5. If your timing gun is self powered, skip to step 6. If it's not and you don't have a spare 12 volt battery lying around, get your jumper cables and attach them to the battery in the trunk.
Next, run the jumper cables from the trunk to the engine bay. My cables were 12ft in length and just barely made it safely in.
Clip the red clips to the red end, clip the black ones to the black.
I lazily decided to hold my jumper cables in place by using the windshield fluid pipes that run to the hood. This isn't ideal in the slightest nor is it safe (sparks galore if they fall), but I did it anyway because YOLO that's why.
In a perfect world, you should rest these cables on a non conductive surface like a rubber mat Be smart and don't do what I did.
Carefully drape the wiring for the guns towards the rear of the engine bay to avoid getting anything tangled in the fans and belts.
6. Next, start the car.
7. For bonnet cars (LHD) vehicles stand on the passenger side. For the rest of the world (RHD) stand on the driver's side with your ignition gun.
Aim the light directly down where I previously showed you in the "getting to know your car" section and pull the trigger.
Unzt unzt unzt: Club 116's sick strobe beat
Use a timed strobe light to the spark on cylinder 1, we're able to ascertain where the cylinder is in relation to the spark.
See the red circle in the middle and the white blobs in the middle? This shot was taken when the engine was running. Without the timing gun, we would just see a blur of light.
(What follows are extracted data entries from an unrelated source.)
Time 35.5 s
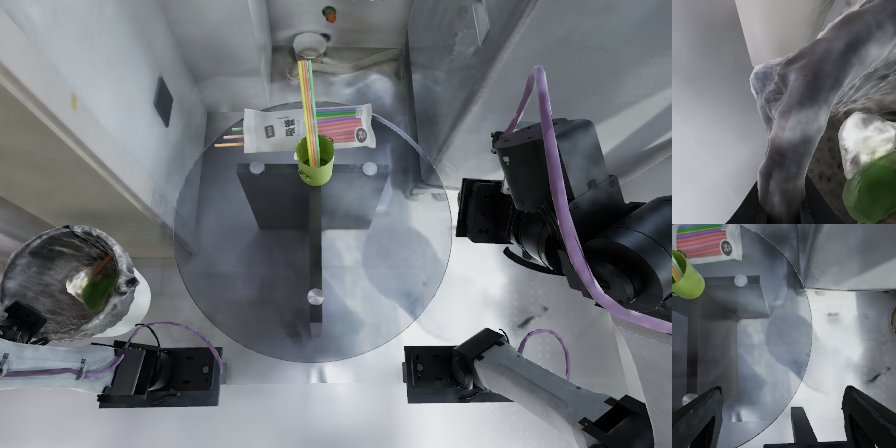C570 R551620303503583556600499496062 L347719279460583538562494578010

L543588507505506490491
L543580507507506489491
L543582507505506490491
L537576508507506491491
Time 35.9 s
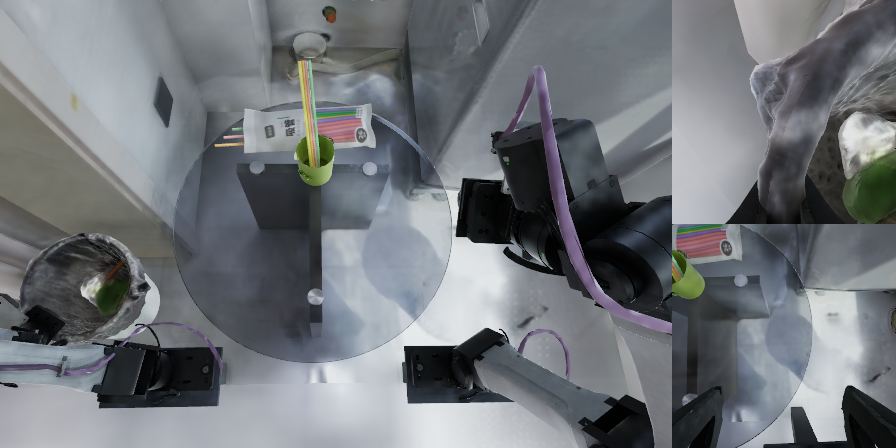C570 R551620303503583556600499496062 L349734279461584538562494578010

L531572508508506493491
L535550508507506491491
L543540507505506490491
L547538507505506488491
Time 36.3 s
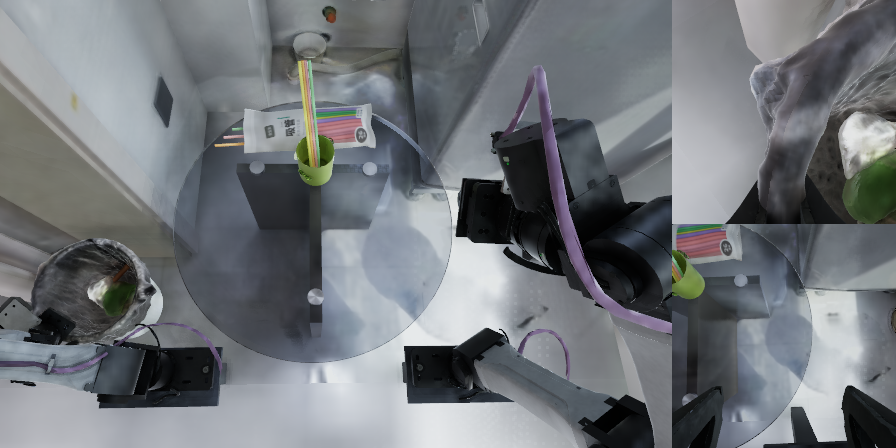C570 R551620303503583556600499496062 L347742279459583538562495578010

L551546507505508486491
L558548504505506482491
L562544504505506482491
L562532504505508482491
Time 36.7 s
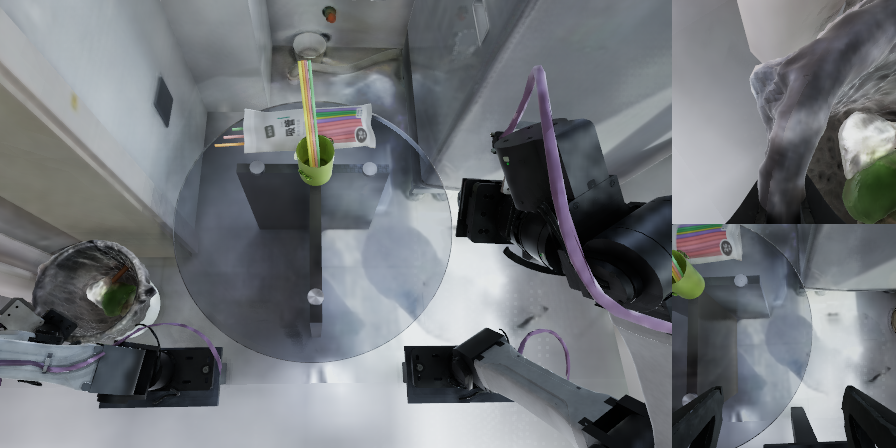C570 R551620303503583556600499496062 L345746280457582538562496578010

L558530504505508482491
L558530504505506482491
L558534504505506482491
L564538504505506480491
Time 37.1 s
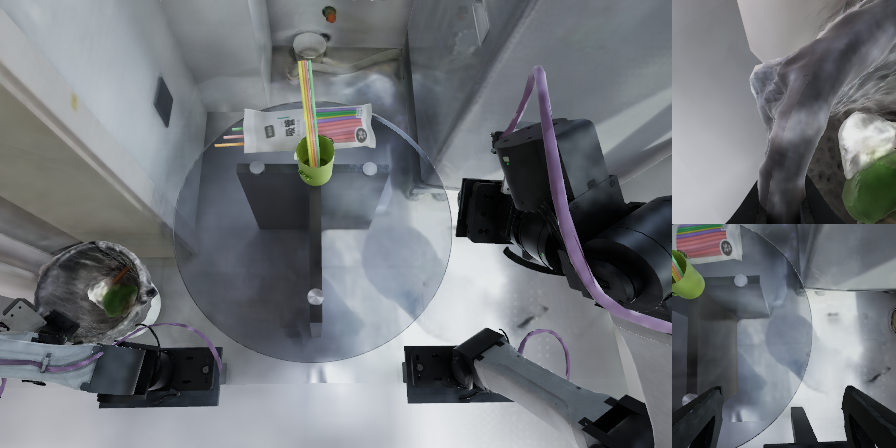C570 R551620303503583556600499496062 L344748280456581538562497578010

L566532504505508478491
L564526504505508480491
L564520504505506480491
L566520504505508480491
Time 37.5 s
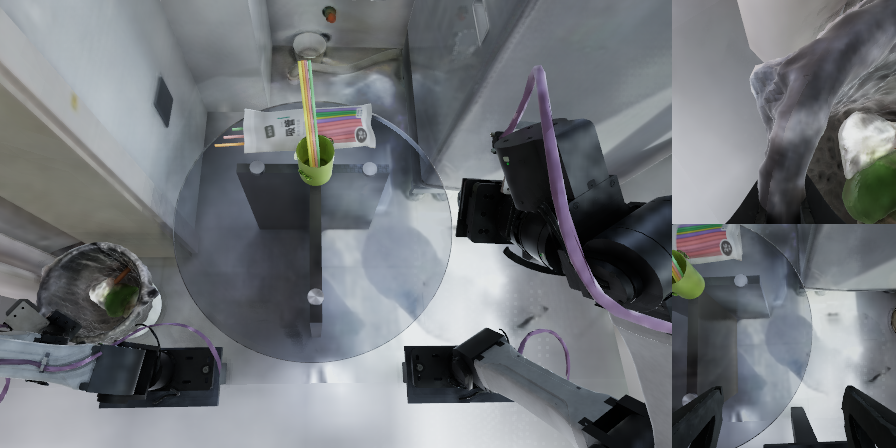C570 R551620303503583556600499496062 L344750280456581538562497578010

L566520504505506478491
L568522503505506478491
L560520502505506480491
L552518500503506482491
With the timing gun we can see that the car now has the timing set to 0* BTDC.
If you want to advance, turn the distributor clockwise. To retard, counterclockwise. As you do this, the numbers on the flywheel will either go up or down depending on the direction you turn the distributor.
Having trouble seeing the timing marks?
My numbers were somewhat hard to read. They were covered in gunk. Thankfully someone else had marked where 0* BTDC was for me so I didn't have to hunt to hard for them. If you're having trouble, turn your car off, illuminate the engine bay, put the car into neutral, choke your wheels, and rotate the engine clockwise only ( no really, only rotate the engine clockwise) using the power steering belt pully bolt. Once you see the numbers you need, use a shot of paint to mark the location and go back up above to finish your adjustments.
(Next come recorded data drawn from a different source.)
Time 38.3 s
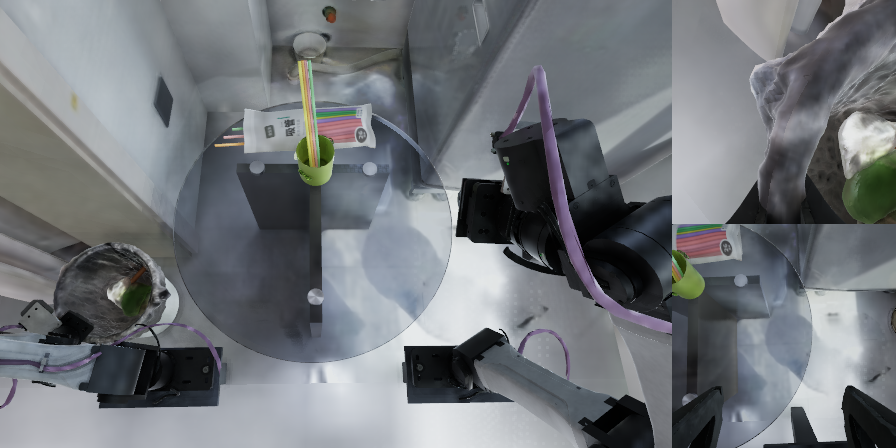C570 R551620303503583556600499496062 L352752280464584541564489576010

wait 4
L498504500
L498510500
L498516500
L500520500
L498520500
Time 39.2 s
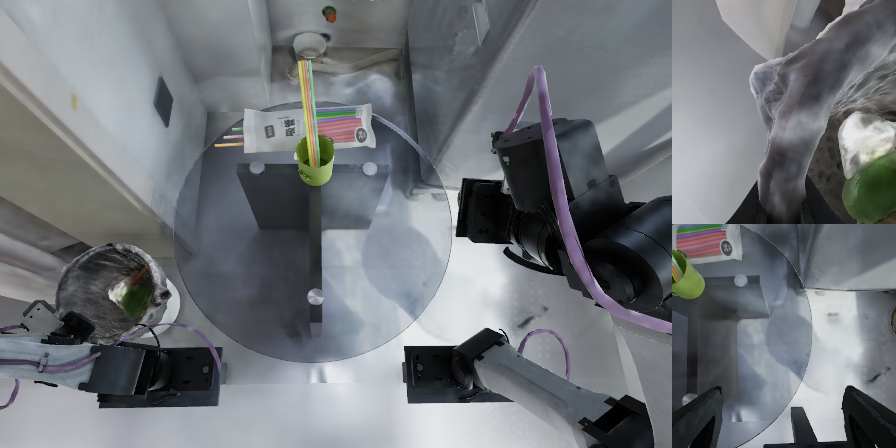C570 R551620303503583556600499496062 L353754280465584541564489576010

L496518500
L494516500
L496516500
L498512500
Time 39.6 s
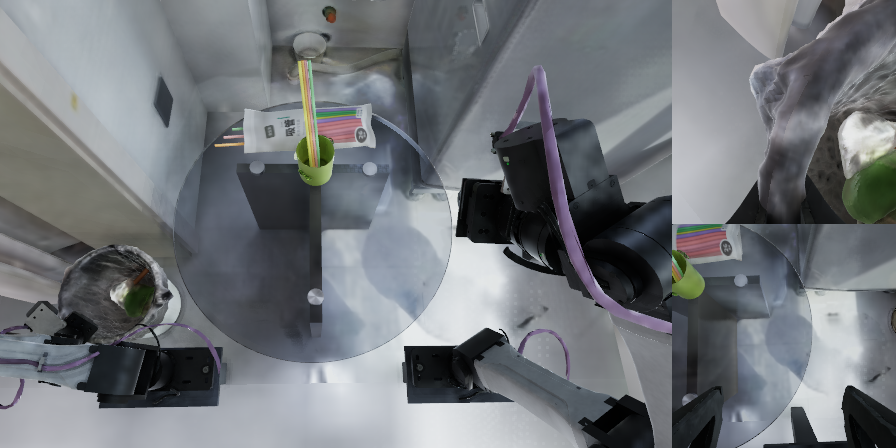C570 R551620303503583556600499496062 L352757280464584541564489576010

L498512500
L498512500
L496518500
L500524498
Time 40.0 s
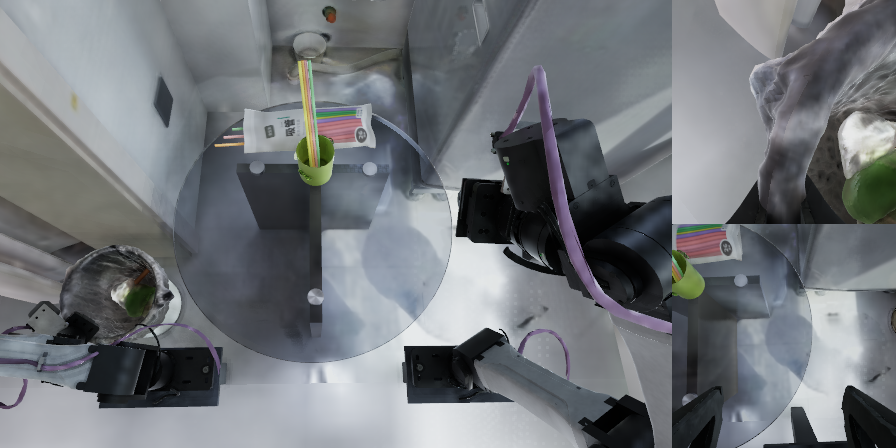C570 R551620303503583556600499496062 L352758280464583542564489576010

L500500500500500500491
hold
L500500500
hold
8. Once you've set your timing in idle, you now have the option of finding a friend to help you check the timing at various levels of engine load and making further adjustments.
These instructions and timing specs are outlined in the FSM. Generally, they include running the engine at 3500 rpm and checking the timing while also adding in the vacuum advance.
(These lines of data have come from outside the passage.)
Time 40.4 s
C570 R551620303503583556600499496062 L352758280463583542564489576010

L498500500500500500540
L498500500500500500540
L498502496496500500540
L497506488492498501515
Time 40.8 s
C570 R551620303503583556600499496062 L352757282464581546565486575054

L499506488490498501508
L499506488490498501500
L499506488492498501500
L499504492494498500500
Edit: If you disconnect the idle air controller module (do this with the engine off) the car will automatically set its idle to 1500 RPM. This will allow you to set the timing spec to this amount. I recommend you at least do this, because just setting the idle timing will not get you the "peak" performance the FSM wants.
9. Once you're satisfied with your adjustments, tighten the hex bolt from step 2. Be very careful as it is incredibly easy to bump the distributor and mess up all of that work we just did.
10. Once the distributor has been tightened, restart the car and do one last check of your idle timing with your ignition timing gun to make sure it is set to where you want.
Congrats! You've successfully set the timing on your car. Crack a beer and take her for a spin. Bonus points if you do both and not get pulled over for a DUI.